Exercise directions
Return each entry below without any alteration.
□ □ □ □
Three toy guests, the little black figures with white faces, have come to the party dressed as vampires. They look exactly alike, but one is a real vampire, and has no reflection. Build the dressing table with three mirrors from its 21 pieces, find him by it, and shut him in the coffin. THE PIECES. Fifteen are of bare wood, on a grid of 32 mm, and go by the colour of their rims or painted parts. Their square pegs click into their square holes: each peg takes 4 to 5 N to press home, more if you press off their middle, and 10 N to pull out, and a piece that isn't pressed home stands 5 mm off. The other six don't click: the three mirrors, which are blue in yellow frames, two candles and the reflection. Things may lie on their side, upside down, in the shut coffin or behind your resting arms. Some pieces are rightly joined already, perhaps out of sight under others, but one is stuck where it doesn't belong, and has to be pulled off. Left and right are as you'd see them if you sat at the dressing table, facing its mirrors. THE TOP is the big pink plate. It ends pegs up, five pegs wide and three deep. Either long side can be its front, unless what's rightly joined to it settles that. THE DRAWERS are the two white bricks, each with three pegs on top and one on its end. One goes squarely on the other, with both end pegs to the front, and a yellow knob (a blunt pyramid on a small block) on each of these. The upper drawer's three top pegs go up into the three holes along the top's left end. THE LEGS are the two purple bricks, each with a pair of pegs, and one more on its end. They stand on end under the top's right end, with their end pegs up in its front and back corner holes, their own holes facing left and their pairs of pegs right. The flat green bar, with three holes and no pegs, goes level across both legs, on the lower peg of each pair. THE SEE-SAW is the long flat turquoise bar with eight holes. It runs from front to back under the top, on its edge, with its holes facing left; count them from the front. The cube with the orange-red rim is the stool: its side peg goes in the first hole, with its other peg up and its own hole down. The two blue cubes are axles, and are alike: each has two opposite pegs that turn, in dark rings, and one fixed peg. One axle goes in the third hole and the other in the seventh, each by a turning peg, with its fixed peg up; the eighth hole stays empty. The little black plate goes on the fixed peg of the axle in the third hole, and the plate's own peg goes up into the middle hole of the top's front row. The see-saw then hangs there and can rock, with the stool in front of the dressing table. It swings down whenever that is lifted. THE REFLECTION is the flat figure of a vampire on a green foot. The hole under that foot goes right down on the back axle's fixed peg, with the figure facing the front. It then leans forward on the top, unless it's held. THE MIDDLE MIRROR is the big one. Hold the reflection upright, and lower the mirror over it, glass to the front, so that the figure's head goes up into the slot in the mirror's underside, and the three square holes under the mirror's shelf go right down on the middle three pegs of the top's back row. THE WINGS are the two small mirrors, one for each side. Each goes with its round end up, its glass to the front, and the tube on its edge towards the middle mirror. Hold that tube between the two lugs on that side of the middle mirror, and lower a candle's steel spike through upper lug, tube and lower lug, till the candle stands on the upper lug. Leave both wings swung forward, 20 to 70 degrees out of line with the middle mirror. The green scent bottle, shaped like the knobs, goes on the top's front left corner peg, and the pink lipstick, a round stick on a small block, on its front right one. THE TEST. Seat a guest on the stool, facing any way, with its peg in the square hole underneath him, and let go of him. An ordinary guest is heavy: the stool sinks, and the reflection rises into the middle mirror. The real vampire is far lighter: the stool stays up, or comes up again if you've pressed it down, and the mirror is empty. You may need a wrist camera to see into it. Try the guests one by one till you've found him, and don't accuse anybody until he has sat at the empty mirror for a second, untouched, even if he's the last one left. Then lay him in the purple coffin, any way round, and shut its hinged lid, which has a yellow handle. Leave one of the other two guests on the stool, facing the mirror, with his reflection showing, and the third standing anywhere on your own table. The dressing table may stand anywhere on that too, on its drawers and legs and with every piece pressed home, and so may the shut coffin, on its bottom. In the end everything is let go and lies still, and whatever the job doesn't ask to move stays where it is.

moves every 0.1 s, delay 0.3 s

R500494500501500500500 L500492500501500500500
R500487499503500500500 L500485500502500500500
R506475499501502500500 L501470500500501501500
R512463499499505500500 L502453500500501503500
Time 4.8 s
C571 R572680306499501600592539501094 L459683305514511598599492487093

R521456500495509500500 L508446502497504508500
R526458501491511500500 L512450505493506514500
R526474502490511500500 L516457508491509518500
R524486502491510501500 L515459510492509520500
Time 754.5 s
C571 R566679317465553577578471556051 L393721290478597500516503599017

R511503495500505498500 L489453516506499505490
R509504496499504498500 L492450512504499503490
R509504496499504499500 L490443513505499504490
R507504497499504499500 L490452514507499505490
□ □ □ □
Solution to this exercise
Three toy guests, the little black figures with white faces, have come to the party dressed as vampires. They look exactly alike, but one is a real vampire, and has no reflection. Build the dressing table with three mirrors from its 21 pieces, find him by it, and shut him in the coffin. THE PIECES. Fifteen are of bare wood, on a grid of 32 mm, and go by the colour of their rims or painted parts. Their square pegs click into their square holes: each peg takes 4 to 5 N to press home, more if you press off their middle, and 10 N to pull out, and a piece that isn't pressed home stands 5 mm off. The other six don't click: the three mirrors, which are blue in yellow frames, two candles and the reflection. Things may lie on their side, upside down, in the shut coffin or behind your resting arms. Some pieces are rightly joined already, perhaps out of sight under others, but one is stuck where it doesn't belong, and has to be pulled off. Left and right are as you'd see them if you sat at the dressing table, facing its mirrors. THE TOP is the big pink plate. It ends pegs up, five pegs wide and three deep. Either long side can be its front, unless what's rightly joined to it settles that. THE DRAWERS are the two white bricks, each with three pegs on top and one on its end. One goes squarely on the other, with both end pegs to the front, and a yellow knob (a blunt pyramid on a small block) on each of these. The upper drawer's three top pegs go up into the three holes along the top's left end. THE LEGS are the two purple bricks, each with a pair of pegs, and one more on its end. They stand on end under the top's right end, with their end pegs up in its front and back corner holes, their own holes facing left and their pairs of pegs right. The flat green bar, with three holes and no pegs, goes level across both legs, on the lower peg of each pair. THE SEE-SAW is the long flat turquoise bar with eight holes. It runs from front to back under the top, on its edge, with its holes facing left; count them from the front. The cube with the orange-red rim is the stool: its side peg goes in the first hole, with its other peg up and its own hole down. The two blue cubes are axles, and are alike: each has two opposite pegs that turn, in dark rings, and one fixed peg. One axle goes in the third hole and the other in the seventh, each by a turning peg, with its fixed peg up; the eighth hole stays empty. The little black plate goes on the fixed peg of the axle in the third hole, and the plate's own peg goes up into the middle hole of the top's front row. The see-saw then hangs there and can rock, with the stool in front of the dressing table. It swings down whenever that is lifted. THE REFLECTION is the flat figure of a vampire on a green foot. The hole under that foot goes right down on the back axle's fixed peg, with the figure facing the front. It then leans forward on the top, unless it's held. THE MIDDLE MIRROR is the big one. Hold the reflection upright, and lower the mirror over it, glass to the front, so that the figure's head goes up into the slot in the mirror's underside, and the three square holes under the mirror's shelf go right down on the middle three pegs of the top's back row. THE WINGS are the two small mirrors, one for each side. Each goes with its round end up, its glass to the front, and the tube on its edge towards the middle mirror. Hold that tube between the two lugs on that side of the middle mirror, and lower a candle's steel spike through upper lug, tube and lower lug, till the candle stands on the upper lug. Leave both wings swung forward, 20 to 70 degrees out of line with the middle mirror. The green scent bottle, shaped like the knobs, goes on the top's front left corner peg, and the pink lipstick, a round stick on a small block, on its front right one. THE TEST. Seat a guest on the stool, facing any way, with its peg in the square hole underneath him, and let go of him. An ordinary guest is heavy: the stool sinks, and the reflection rises into the middle mirror. The real vampire is far lighter: the stool stays up, or comes up again if you've pressed it down, and the mirror is empty. You may need a wrist camera to see into it. Try the guests one by one till you've found him, and don't accuse anybody until he has sat at the empty mirror for a second, untouched, even if he's the last one left. Then lay him in the purple coffin, any way round, and shut its hinged lid, which has a yellow handle. Leave one of the other two guests on the stool, facing the mirror, with his reflection showing, and the third standing anywhere on your own table. The dressing table may stand anywhere on that too, on its drawers and legs and with every piece pressed home, and so may the shut coffin, on its bottom. In the end everything is let go and lies still, and whatever the job doesn't ask to move stays where it is.

moves every 0.1 s, delay 0.3 s

R500494500501500500500 L500492500501500500500
R500487499503500500500 L500485500502500500500
R506475499501502500500 L501470500500501501500
R512463499499505500500 L502453500500501503500
Time 4.8 s
C571 R572680306499501600592539501094 L459683305514511598599492487093

R521456500495509500500 L508446502497504508500
R526458501491511500500 L512450505493506514500
R526474502490511500500 L516457508491509518500
R524486502491510501500 L515459510492509520500
Time 754.5 s
C571 R566679317465553577578471556051 L393721290478597500516503599017

R511503495500505498500 L489453516506499505490
R509504496499504498500 L492450512504499503490
R509504496499504499500 L490443513505499504490
R507504497499504499500 L490452514507499505490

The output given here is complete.